- At the outbreak of the First World War, the British Royal Flying Corps had been a small unit whose pilots were drawn from the upper classes. To date applications to join the RFC have outpaced positions, allowing it to be selective in who it admits, with the result that the RFC have continued to draw from the same social classes as before the war. There is a strong and ingrained belief among the pilots of the RFC that 'gentlemen' officers, graduates of prestigious public schools and Oxbridge, make the pilots. Given this makeup, it is not surprising that British pilots at this stage of the war approach it as a sport and a grand adventure in the skies, one that stands in sharp contrast to the masses in the mud below. Character and background count for more than skill, and thus when the The Aeroplane magazine suggests today that pilots should enter the RFC as noncommissioned officers and be promoted on the basis of merit, the notion is rejected out of hand. To the current pilots of the RFC, its social exclusivity is not accidental but rather a deliberate approach to recruitment designed to ensure that future pilots meet the 'proper' standards - social as much as anything else - to be an officer of the RFC.
- Prime Minister Aristide Briand addresses the Chamber of Deputies today for the first time since the appointment of his government on the 29th, during which he pledges not to abandon Serbia.
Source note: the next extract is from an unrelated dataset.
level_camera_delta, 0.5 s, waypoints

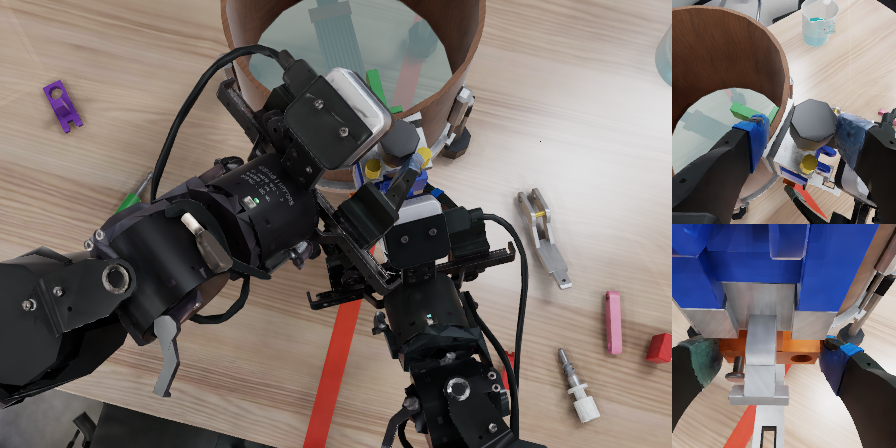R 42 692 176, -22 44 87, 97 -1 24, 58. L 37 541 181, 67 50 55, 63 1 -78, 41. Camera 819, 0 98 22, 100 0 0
This promise, however, is particularly ill-timed, given that at this very moment the Serbian army is itself abandoning Serbia, falling back to the southwest while the French Army of the Near East has been unable to either break through the Bulgarian 2nd Army to relieve the Serbs or distract the enemy to allow the Serbs time to rest and regroup.
- At Salonika, the third French division - 122nd - began landing on the 1st, and with its first brigade now available for servicee General Sarrail now feels that he has sufficient forces to go on the attack. North of Krivolak, Bulgarian forces have crossed the Vardar River and are advancing southwest with the Tcherna River on their left. Sarrail orders the French 57th Division along with the first brigade of 122nd Division to cross the Tcherna and hit the Bulgarians in their flank. To the southeast, however, Bulgarian forces launch heavy attacks on French forces at the Strumica rail station.
- Along the Isonzo River the Italian II Corps launches eight separate attacks at Plava from noon until dark. The Austro-Hungarian defenders suffer heavy losses - the four most heavily engaged battalions have lost up to 40% of their strenght - but several reserve battalions are brought forward to hold the line. As a result, the Italians are unable to break through.
At Görz, the Austro-Hungarian 37th Landsturm Brigade, the last available reserve, counterattacks the Italian 11th Division at Oslavija this evening and drives the enemy back out of the village, regaining the trenches lost yesterday and capturing several hundred prisoners. A further series of assaults are launched by the Italians against the heights at Podgora, and after several attempts elements of 12th Division gain the summit of Heights 184. By this point, fighting here had devolved into small-unit fighting, with hardly any higher commanders able to influence the course of events, and infantry fought over shell holes filled with up to a metre of mud into the night.
South of Görz, the Austro-Hungarian 39th Brigade on the northern slope of Mt. San Michele is relieved overnight by three battalions from 6th Division. During the transfer, however, one of the battalions became separated from its guides, and unfamiliar with the ground stumbled past the position it was to occupy and walked right into the Italian line. Taking fire from three sides, the battalion takes severe losses before extricating itself. As a result, the Austro-Hungarians are forced to evacuate a small stretch of their own line due to the soldiers who would have guarded having been killed on the Italian line. Still, the Austro-Hungarians are able to form a new defensive line a mere fifty yards to the rear, and Italian attacks against this new position today fail to make any progress. A general Italian assault by VII Corps north and south of St. Martino also fails completely.